The most interesting part of the comic is the day of the inauguration prior to the ceremony. Though only a single page, there were several details I was unaware of, such as the fact that the incoming president takes command of the nuclear “football” hours before before being sworn in, and I’d have loved to have seen more moments like this. Amusingly, Chief Justice Roberts’s mangling of the oath of office (and his addition of “So help you God?” which many oath takers say, but which is not actually part of the oath) is presented without comment. The scene is actually quite funny without context, though it did make me realize that the entire thread of the assorted conspiracy theories about Obama’s supposed lack of legitimacy—for instance, the fact that the oath was administered wrong, so he can’t really be president, OMG, remains a popular charge—are ignored in this version of events. (In fact, the oath was later re-administered, just in case. My favorite theory about the whole thing comes from a New York Times op-ed speculating that the error was a result of Roberts’s grammar Naziism.) It’s not something serious people debate, but it is a sad, dark undercurrent to a story that Barack Obama #1 portrays as purely sunny (one that is even darker after the many conspiracy-theory-driven murders that have taken place since the inauguration), with the sole exception of the now-impeached Illinois Governor Blagojevich’s attempted sale of the president’s vacated Senate seat, which receives a panel.
On the art side, a lot is asked of Tom Morgan, who has to master a whole new set of likenesses since last time, and he generally manages, though his Palin never comes out quite right, his McCain is iffy when not in close-up, and the Obama girls look a little too old.
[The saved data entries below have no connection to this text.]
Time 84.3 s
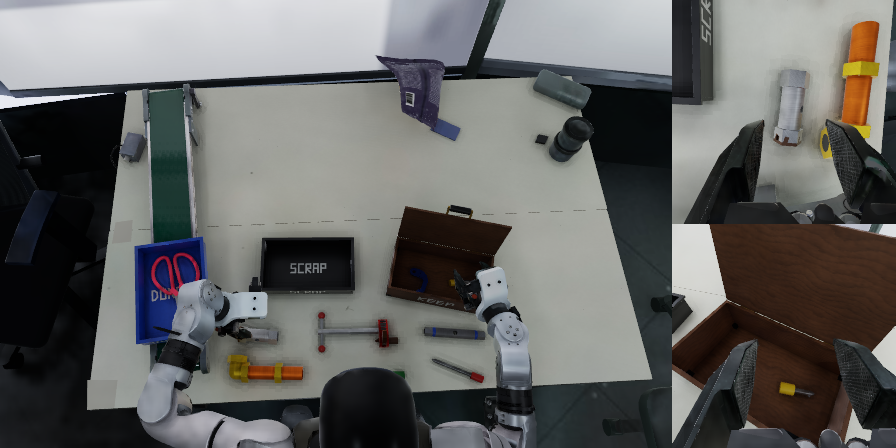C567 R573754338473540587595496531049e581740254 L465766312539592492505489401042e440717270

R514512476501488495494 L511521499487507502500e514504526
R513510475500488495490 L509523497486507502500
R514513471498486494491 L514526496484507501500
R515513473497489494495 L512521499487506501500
On the other hand, if Bluewater’s Female Force series is planning a Nancy Pelosi issue, I recommend Morgan. I was also able to recognize Fed Chairman Ben Bernanke, even though he is not named when he appears.
The story moves a lot faster than in PM: Barack Obama, with most scenes lasting one panel and a heavier reliance on captions. Morgan’s response is to shake up the page layouts a lot more, with the unfortunate effect that, even after looking at them for awhile, I couldn’t determine the reading order of captions on a few pages. It’s a more mixed bag than Morgan’s last stab at this material.
It will be informative to see if Barack Obama #1 can recapture the success of the Presidential Material comics now that the election is over and, even though Obama’s popularity remains high, readers may be burned out on the campaign or ready to move on. For anyone who followed the election closely, there’s little new in this comic, but I found some value in a quick recap of those months, which seemed so different when seen all at once than when experienced day-to-day. With bits like highlights of the inaugural address, the comic fulfills the same “moment in history keepsake” function that last year’s installment did—this is what President Obama’s election looked like right after it happened—and in that respect it does its job, though in some areas more clumsily than PM: Barack Obama. In any event, IDW’s not finished yet, as the presence of a next issue blurb informs us that Obama has completed his transformation into a comic book hero by announcing the imminence of Barack Obama #2.
PS: Now that Mariotte and Morgan have gotten to continue with this project, I wonder if, somewhere, Andy Helfer and Stephen Thompson are seething over Obama’s victory in the same way that Jon Lovitz reportedly said, after the 1988 election, “Now fucking Dana [Carvey] gets to play the president for the next four years.”